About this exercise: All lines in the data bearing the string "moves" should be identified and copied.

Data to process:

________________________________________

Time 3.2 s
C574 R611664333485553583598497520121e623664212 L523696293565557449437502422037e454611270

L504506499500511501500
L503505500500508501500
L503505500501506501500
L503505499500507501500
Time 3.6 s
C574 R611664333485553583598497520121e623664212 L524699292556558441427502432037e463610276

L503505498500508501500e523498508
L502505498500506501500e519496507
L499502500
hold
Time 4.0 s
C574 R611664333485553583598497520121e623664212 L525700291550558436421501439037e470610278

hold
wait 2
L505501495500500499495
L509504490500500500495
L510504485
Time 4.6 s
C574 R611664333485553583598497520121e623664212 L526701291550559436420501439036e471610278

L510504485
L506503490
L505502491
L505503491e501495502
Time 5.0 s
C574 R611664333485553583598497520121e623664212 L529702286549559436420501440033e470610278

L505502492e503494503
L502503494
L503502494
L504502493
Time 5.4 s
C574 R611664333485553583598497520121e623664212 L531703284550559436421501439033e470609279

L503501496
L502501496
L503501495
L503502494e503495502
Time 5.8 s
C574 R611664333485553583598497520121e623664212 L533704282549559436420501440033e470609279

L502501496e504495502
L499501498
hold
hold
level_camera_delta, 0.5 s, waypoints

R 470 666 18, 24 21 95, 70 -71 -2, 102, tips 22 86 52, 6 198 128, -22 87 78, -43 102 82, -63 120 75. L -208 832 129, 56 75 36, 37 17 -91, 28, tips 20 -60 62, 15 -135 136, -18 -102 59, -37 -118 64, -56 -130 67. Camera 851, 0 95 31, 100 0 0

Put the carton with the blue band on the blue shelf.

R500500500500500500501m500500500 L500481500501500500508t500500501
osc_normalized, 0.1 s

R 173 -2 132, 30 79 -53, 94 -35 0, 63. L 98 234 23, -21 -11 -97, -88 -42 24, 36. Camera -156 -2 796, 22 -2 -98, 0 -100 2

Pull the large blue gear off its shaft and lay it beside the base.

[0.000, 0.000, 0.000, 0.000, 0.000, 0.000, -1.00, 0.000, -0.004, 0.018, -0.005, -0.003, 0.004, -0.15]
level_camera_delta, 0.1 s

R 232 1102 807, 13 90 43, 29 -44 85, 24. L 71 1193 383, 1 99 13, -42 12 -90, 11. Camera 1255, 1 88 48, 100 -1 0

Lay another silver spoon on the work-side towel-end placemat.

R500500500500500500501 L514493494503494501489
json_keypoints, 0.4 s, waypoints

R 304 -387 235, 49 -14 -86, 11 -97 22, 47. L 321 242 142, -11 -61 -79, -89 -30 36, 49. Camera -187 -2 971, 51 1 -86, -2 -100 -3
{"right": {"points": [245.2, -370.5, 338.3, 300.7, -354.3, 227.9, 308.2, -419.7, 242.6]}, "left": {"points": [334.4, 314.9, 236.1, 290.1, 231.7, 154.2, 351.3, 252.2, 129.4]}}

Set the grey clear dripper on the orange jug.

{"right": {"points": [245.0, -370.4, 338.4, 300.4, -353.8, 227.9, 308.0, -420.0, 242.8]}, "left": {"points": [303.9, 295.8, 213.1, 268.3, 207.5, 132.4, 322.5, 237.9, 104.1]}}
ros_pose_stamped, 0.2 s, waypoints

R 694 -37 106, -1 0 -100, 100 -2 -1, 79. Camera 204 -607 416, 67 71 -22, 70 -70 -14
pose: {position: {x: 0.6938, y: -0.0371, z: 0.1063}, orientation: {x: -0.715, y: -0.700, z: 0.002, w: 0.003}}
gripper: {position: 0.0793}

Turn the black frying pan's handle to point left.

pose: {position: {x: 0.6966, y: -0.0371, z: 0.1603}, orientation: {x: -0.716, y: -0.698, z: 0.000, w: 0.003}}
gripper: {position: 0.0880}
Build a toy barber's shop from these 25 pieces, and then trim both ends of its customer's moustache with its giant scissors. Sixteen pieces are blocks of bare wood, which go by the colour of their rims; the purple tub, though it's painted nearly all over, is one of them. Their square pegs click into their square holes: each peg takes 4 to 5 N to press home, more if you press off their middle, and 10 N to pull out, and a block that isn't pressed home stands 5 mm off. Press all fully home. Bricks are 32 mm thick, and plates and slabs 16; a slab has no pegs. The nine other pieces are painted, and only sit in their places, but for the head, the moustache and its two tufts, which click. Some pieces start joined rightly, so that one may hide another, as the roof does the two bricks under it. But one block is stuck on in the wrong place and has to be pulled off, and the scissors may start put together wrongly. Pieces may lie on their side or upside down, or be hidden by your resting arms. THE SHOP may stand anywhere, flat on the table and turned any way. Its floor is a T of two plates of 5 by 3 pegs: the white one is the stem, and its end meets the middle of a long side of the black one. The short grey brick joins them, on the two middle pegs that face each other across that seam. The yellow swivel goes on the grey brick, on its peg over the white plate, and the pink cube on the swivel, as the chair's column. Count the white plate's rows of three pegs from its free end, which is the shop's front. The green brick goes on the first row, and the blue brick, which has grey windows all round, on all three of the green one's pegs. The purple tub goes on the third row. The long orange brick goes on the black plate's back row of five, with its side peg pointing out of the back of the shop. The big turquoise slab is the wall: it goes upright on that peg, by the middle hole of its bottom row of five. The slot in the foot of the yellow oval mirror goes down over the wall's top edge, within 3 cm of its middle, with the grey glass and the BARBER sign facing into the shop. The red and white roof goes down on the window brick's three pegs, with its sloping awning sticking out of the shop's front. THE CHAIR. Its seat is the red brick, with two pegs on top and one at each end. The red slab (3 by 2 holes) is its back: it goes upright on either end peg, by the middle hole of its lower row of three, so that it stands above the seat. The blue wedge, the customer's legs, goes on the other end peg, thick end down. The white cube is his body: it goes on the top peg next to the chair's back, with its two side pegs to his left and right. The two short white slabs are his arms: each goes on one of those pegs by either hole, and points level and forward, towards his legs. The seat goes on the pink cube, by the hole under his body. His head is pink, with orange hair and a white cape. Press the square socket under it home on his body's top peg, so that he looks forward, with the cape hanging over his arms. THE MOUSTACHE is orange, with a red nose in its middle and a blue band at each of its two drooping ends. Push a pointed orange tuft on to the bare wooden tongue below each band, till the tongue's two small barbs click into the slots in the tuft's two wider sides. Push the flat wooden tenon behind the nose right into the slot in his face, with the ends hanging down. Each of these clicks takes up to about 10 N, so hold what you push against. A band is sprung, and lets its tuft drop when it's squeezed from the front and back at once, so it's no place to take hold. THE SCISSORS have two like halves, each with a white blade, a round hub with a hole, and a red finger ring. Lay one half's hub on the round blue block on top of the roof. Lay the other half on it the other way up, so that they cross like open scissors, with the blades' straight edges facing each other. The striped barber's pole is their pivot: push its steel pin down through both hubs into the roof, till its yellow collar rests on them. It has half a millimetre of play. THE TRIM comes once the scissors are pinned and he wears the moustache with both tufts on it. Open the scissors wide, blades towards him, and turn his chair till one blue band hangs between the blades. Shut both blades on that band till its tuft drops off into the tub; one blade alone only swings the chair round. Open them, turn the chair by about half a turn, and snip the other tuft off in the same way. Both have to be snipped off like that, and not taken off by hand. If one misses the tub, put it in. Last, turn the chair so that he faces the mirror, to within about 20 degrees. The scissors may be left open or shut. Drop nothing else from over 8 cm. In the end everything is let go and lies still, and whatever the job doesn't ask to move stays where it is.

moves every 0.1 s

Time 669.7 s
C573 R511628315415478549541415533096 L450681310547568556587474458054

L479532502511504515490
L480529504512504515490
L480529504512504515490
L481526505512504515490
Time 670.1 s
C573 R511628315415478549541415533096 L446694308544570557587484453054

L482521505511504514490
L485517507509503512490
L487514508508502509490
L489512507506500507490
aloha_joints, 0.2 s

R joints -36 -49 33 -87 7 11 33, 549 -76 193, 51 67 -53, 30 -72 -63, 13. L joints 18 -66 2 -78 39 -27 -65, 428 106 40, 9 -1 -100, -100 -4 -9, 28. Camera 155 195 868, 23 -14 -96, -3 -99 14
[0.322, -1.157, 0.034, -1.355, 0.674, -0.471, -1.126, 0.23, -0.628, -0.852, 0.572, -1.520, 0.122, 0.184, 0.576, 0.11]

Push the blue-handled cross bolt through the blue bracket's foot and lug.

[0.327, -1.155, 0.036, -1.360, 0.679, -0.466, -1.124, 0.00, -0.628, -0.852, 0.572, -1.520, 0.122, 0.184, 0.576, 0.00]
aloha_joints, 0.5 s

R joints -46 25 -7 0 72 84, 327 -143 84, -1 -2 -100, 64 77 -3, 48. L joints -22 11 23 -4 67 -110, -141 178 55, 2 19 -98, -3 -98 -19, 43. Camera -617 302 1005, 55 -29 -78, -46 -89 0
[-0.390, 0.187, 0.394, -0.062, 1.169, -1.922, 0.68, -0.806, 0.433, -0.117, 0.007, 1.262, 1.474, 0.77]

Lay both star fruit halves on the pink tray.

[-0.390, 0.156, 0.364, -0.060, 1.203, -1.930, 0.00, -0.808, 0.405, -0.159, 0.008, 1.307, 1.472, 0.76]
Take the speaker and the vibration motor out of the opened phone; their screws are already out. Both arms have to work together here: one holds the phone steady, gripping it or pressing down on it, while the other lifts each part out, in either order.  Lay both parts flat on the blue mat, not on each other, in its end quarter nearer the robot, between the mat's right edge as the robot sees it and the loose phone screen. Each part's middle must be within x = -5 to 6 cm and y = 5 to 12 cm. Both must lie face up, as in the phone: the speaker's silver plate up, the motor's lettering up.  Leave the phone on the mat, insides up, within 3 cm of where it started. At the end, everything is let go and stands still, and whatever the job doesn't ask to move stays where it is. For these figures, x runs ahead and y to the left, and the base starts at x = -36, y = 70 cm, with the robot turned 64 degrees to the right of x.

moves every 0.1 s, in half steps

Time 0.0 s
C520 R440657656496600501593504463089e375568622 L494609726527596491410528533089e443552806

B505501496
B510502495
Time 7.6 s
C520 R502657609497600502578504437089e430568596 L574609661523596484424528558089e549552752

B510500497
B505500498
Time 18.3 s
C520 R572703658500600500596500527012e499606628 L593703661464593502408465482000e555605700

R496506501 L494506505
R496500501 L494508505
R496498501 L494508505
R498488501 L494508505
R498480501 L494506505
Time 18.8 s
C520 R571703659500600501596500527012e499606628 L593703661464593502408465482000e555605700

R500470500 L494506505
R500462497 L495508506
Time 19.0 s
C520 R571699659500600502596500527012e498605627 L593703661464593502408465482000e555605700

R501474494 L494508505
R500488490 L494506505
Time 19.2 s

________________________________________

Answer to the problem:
moves every 0.1 s
moves every 0.1 s, in half steps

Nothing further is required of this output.